We want to emphasize that the center descriptors are not fixed, but learned during training. In fact, the center descriptors are trainable weights of the Descriptor CNN in our implementation. Also, even though we optimize a triplet criterion, we do not require location field triplets as training input. Only a single location field and its corresponding 3D model index $y_{i}$ are needed. The center descriptors required for the Triplet loss are sampled within the Descriptor CNN. Additionally, hard triplet mining [50] is less important, because we always sample the closest non-corresponding center descriptor and also employ Center and softmax losses.

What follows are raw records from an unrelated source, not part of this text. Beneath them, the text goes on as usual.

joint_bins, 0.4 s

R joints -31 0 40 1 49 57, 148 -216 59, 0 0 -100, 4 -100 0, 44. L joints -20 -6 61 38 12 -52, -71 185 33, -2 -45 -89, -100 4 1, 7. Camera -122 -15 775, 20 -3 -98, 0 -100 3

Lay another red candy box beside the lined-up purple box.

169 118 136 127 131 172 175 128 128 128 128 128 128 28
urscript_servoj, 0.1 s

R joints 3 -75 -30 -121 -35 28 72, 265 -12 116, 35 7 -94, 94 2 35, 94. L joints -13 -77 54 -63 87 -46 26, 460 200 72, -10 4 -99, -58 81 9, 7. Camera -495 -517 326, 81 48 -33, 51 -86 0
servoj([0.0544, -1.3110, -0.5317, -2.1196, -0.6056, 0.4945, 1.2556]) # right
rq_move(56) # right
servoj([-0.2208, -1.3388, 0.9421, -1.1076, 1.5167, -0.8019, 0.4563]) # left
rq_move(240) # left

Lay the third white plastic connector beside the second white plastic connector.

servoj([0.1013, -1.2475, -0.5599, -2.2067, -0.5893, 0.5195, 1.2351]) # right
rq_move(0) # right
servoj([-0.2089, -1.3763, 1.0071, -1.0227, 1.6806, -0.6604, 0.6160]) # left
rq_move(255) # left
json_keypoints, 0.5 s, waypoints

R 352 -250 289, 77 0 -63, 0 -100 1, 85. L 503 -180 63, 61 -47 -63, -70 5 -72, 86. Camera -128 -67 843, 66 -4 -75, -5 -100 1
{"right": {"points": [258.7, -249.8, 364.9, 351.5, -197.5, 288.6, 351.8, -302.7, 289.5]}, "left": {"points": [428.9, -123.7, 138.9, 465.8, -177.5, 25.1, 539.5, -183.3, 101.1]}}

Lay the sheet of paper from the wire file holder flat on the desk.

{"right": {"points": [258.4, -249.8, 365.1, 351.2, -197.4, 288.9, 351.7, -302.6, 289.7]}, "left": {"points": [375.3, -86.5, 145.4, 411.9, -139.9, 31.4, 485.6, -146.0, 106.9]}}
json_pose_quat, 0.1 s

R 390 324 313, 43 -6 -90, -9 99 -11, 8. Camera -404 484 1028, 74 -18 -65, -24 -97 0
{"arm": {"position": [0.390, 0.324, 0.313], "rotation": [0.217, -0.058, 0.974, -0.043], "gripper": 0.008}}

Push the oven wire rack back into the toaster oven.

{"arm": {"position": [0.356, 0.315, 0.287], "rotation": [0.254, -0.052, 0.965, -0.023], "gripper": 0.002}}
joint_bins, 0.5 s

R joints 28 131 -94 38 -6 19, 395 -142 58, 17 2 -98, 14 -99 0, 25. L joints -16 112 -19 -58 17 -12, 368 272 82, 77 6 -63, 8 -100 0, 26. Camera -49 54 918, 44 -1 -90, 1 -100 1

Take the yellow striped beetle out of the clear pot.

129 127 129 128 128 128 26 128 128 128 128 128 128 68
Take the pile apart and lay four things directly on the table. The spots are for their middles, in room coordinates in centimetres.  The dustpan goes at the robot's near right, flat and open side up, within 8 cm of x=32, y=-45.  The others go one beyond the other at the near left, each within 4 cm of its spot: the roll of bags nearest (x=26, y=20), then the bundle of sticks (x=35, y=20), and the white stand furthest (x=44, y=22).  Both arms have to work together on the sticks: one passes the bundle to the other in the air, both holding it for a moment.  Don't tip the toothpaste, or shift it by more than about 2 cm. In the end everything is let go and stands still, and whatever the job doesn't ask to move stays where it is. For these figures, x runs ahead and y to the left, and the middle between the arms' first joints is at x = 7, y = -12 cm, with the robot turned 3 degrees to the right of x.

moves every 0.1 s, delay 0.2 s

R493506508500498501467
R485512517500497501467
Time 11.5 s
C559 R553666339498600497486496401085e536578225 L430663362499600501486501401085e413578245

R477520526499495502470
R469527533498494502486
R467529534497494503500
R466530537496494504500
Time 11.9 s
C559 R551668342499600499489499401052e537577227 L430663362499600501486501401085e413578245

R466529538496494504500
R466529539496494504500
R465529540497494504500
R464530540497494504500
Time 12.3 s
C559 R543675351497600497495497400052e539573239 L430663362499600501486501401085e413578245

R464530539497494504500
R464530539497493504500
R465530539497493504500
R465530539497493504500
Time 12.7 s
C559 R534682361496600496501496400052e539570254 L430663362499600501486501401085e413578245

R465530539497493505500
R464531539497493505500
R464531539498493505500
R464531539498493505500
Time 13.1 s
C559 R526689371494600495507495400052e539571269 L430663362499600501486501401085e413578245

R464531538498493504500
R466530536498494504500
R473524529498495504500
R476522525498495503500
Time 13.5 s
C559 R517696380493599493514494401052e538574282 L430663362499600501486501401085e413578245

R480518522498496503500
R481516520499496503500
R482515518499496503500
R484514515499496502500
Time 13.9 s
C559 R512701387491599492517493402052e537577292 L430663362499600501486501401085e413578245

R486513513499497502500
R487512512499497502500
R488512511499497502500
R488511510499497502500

We jointly train the Descriptor CNN on predicted and rendered location fields. This is a major advantage compared to previous approaches that directly map to an embedding space, because training data in the form of RGB images with 3D model annotations is limited. In contrast, we benefit from training on a virtually infinite amount of synthetic data. Additionally, the intermediate location field prediction serves as a regularizing bottleneck and reduces the risk of overfitting, because regressing location fields is more difficult than computing embeddings.

Since there is a domain gap between predicted and rendered location fields, we perform Feature Mapping [44]. We use a residual block [18, 19] to map location field descriptors from the predicted to the rendered domain. Thus, the training input either consists of pairs of corresponding predicted and rendered location fields or single location fields, and a 3D model index $y_{i}$ in both cases. In the case of pairs, we compute an additional Feature Mapping loss between corresponding feature-mapped predicted and rendered location field descriptor using the Huber distance [23].

To perform retrieval from a previously unseen 3D model database, we generate center descriptors without retraining. For each unseen 3D model, we render 100 location fields under different 3D poses, compute their embeddings using the Descriptor CNN and average them to obtain a new center descriptor. Alternatively, we can retrain the Descriptor CNN by incorporating the new 3D models as additional rendered location fields. In any case, the center descriptors are computed offline which results in fast inference.

During inference, we only need to process RGB images using our CNNs, since the center descriptors have already been computed offline. For each RGB image, we evaluate the Location Field CNN once and the Descriptor CNN $N$ times to compute location field descriptors, where $N$ is the number of detected objects. We then match each computed location field descriptors against all center descriptors and generate a ranked list of 3D models based on the Euclidean distance between the descriptors, as shown in Fig. 3.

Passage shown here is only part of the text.